Microsoft Phi & Small Models

Key Points

Phi-3 / Phi-4: Microsoft's SLMs (Small Language Models). 3-14B params.
Surprisingly capable for size — Phi-4 14B competitive with much larger models on focused tasks.
Edge / on-device via ONNX Runtime GenAI — Windows, Mac, Linux, mobile.
Use cases: privacy-preserving, offline, real-time on edge, low-latency, cost-zero inference.
Limitations: less capable than frontier; no native multimodal in most variants.

Lineup

Model	Size	Notes
Phi-3 mini	3.8B	Mobile / edge
Phi-3 small	7B	Balanced
Phi-3 medium	14B	Strongest 2024
Phi-3 vision	4.2B	Multimodal
Phi-4	14B	2024-25; competitive
Phi-4 mini	3.8B	2025; smaller

Why small models matter

On-device: phones, laptops; no API call.
Offline / privacy: data stays local.
Cost: zero per-call after model download.
Latency: <100ms cold start typical.
GPU not required (CPU inference works).

ONNX Runtime GenAI

using Microsoft.ML.OnnxRuntimeGenAI;

var model = new Model("/path/to/phi-4-onnx");
var tokenizer = new Tokenizer(model);

var tokens = tokenizer.Encode("Hello, world!");
var generator = new Generator(model, new GeneratorParams(model)
{
    Sequences = tokens,
    MaxLength = 200
});

while (!generator.IsDone())
{
    generator.ComputeLogits();
    generator.GenerateNextToken();
    var next = generator.GetSequence(0)[^1];
    Console.Write(tokenizer.Decode(new[] { next }));
}

Runs in your .NET process. CPU or GPU (CUDA, DirectML, CoreML).

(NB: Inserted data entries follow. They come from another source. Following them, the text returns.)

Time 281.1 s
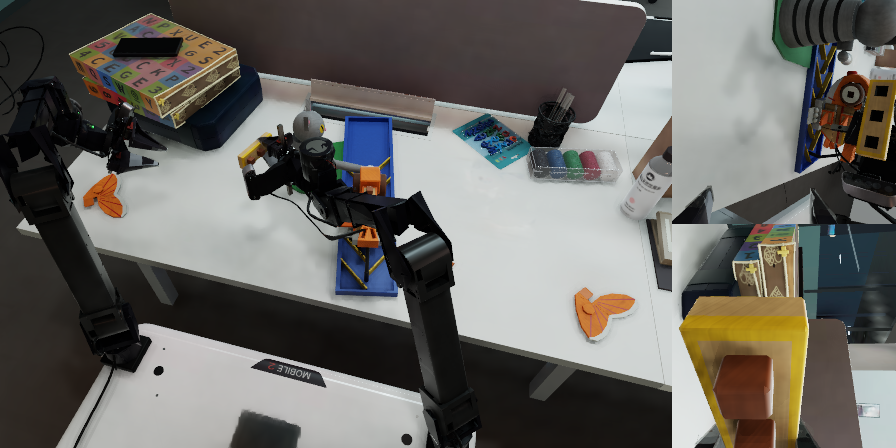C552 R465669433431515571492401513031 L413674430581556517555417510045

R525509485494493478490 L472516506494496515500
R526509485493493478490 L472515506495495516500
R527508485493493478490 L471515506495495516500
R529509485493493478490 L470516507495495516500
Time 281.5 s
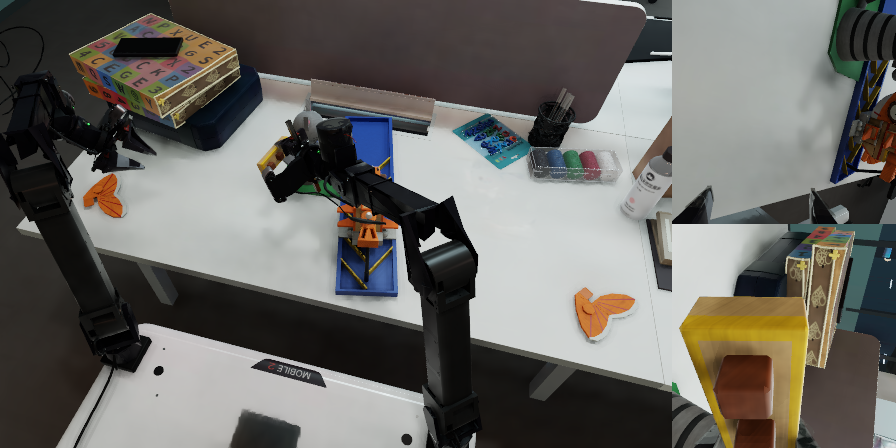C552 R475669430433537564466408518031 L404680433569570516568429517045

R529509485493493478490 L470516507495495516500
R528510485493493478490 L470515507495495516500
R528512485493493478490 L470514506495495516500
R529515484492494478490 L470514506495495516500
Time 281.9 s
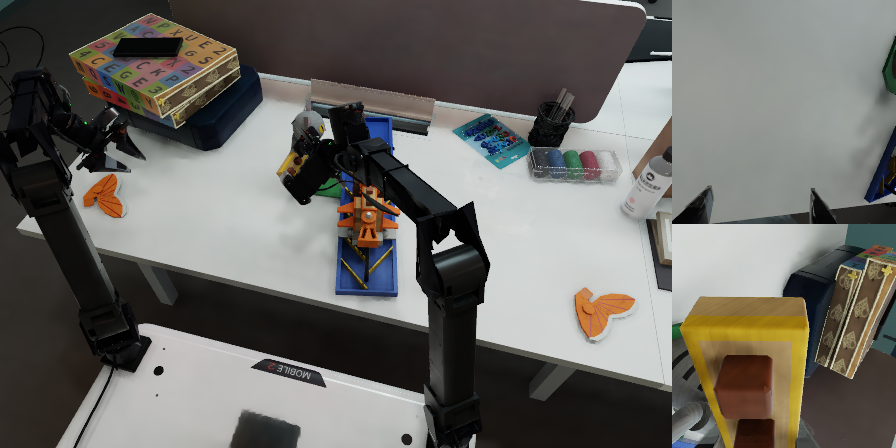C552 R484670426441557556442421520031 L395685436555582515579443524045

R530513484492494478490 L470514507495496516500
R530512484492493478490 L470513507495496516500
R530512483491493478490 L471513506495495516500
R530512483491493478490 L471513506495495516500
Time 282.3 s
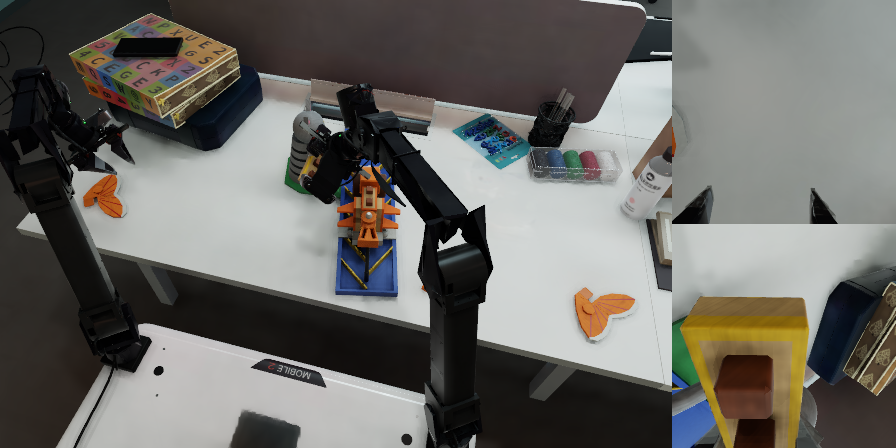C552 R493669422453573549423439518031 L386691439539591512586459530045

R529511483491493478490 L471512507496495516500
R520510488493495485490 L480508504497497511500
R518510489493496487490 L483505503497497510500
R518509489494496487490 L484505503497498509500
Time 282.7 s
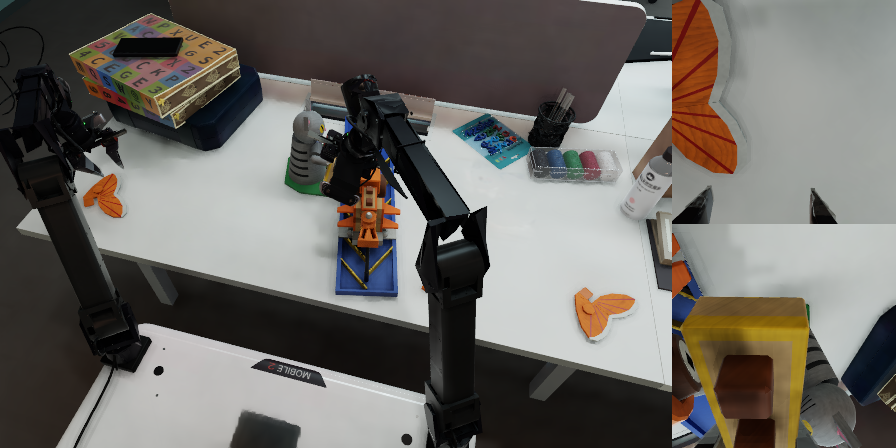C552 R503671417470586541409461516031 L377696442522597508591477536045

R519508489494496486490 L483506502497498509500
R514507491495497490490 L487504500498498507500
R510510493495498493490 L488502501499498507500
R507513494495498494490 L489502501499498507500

Microsoft.Extensions.AI integration

// OnnxRuntimeGenAI as IChatClient (community / preview)
IChatClient chat = new OnnxGenAIChatClient(modelPath);

// Then standard pipeline
chat = chat.AsBuilder()
    .UseFunctionInvocation()
    .UseLogging(loggerFactory)
    .Build();

Use cases

Mobile (.NET MAUI app with Phi-3 mini).
Desktop AI (note-taking, search, classification offline).
Edge IoT (industrial, on-prem).
Latency-critical (real-time response).
Privacy (medical, financial — data never leaves device).

Phi-4 quality

Comparable to Llama 3 70B on focused benchmarks. NOT as capable as GPT-4 / Claude 4 on open-ended tasks. Excellent for narrow domains.

Where it falls short

Long context: typically 4-16K, not 1M.
Multimodal: Phi-3 vision exists; quality below GPT-4o.
Tool use: less mature.
Edge cases / general world knowledge: smaller training data effect.

Quantization

INT4 / INT8 reduces footprint: - Phi-3 mini fp16: ~7 GB. - Phi-3 mini INT4: ~2 GB. Runs on phone.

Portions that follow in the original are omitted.